Opposing Rundstedt, Col. Gen. Mikhail Kirponos’ South-West Front initially counted four infantry armies plus six mechanized corps, each of the latter commanding two tank divisions and one motorized infantry division. On paper, Kirponos held enormous advantages: over 3,000 tanks compared to just 800 for Kleist. He had more troops and more artillery plus fortified positions and interior lines.
These advantages did not translate to battlefield reality. Many Soviets tanks were not ready for action, needing repairs, fuel or ammunition. Many broke down on their way to combat. Artillery lacked prime movers, ammunition or both. Infantry formations had purposely been held back from their fighting positions on the frontier to avoid provoking hostilities with the Germans.
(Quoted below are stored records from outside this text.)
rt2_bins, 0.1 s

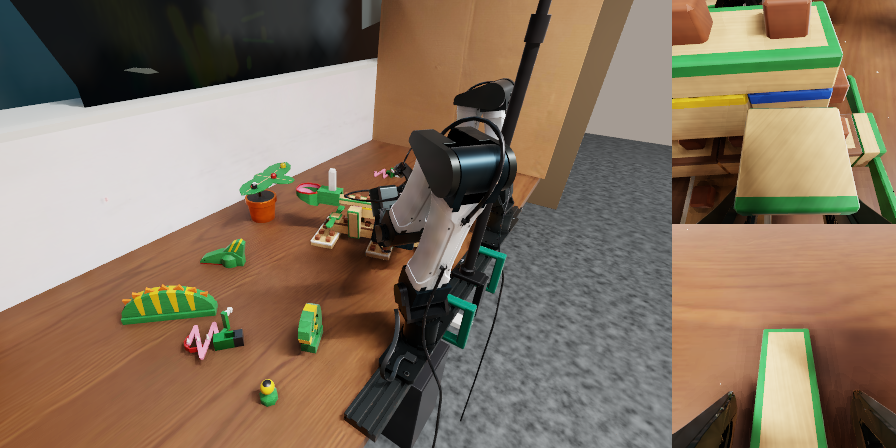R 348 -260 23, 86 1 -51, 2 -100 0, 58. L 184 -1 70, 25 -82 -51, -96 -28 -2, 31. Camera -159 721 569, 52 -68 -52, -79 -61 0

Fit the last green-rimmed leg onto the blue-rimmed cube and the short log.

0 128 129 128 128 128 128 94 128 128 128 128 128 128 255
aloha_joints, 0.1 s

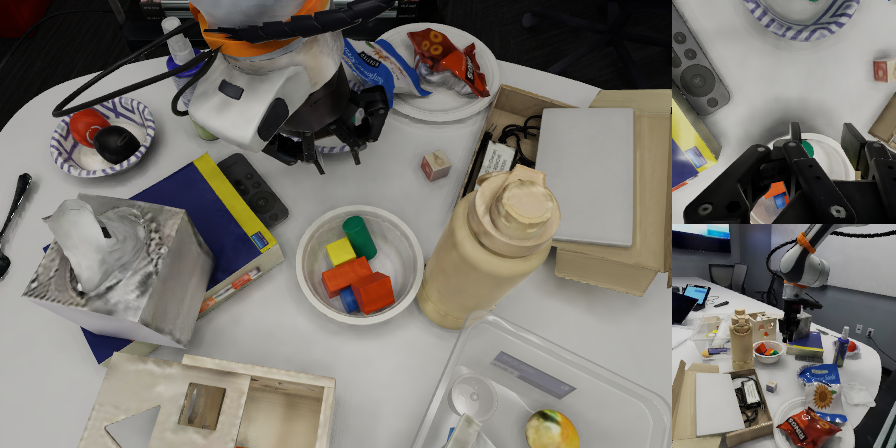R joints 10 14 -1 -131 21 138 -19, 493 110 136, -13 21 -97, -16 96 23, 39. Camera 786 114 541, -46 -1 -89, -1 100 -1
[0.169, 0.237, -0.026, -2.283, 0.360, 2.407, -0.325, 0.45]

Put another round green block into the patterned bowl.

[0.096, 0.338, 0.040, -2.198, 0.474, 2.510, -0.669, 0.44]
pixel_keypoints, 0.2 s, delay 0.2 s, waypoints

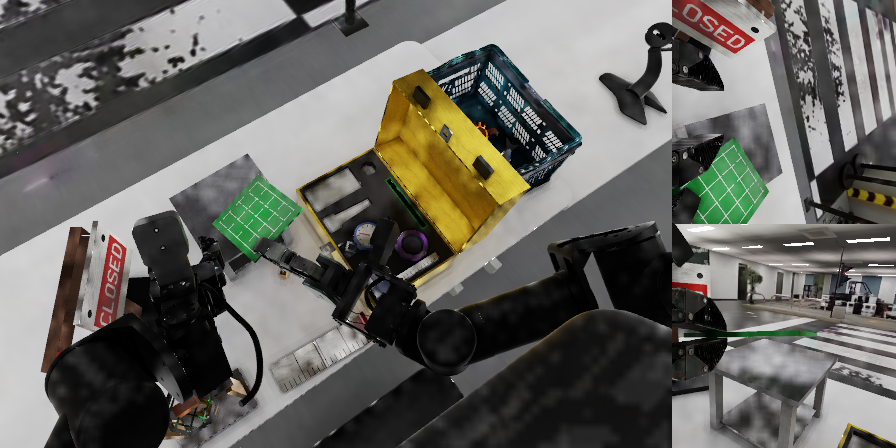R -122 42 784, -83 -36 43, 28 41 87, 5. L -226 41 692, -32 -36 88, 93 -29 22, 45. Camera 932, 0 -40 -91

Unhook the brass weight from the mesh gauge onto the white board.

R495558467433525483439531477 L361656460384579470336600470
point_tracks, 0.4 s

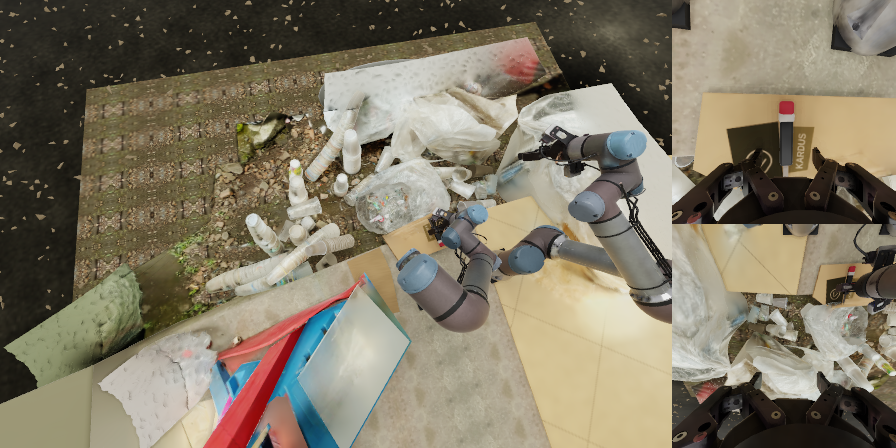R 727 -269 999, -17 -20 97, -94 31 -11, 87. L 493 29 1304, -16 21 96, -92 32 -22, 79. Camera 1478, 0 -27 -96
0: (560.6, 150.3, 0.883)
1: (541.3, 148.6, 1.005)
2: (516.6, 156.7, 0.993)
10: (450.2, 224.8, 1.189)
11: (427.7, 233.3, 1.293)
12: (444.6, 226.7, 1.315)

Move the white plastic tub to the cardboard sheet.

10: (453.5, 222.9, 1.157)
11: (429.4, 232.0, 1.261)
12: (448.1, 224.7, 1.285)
South West Front, under its peacetime designation as the Kiev Military District, had done what it could to prepare for war. When the Germans poured over the borders, its divisions fought back just long enough to allow the mechanized corps to stumble forward into the counter-attacks demanded by pre-war Red Army doctrine.
The resulting tank battle of Brody-Dubno (named for the two west Ukrainian towns at the center of the fighting) would be, by some measures, the largest tank battle of World War II and definitely the largest waged up until that moment. It took place in an area annexed by the Soviet Union in late 1939 from Poland; the locals therefore had little love for either of the combatants.
The Left Flank
Army Group South’s northernmost group of forces came from III Motorized Corps and XXIX Infantry Corps. Eberhard von Mackensen’s “motorized” corps (at this stage, the German Army did not yet use the term “panzer corps”) had two panzer divisions (13th and 14th) with just under 300 tanks between them and a motorized division (25th). For the initial operations he could also draw on two divisions from XXIX Corps, with the Austrian 44th “Hoch und Deutschmeister” Infantry Division tasked with helping make the initial breakthrough to assist the panzers.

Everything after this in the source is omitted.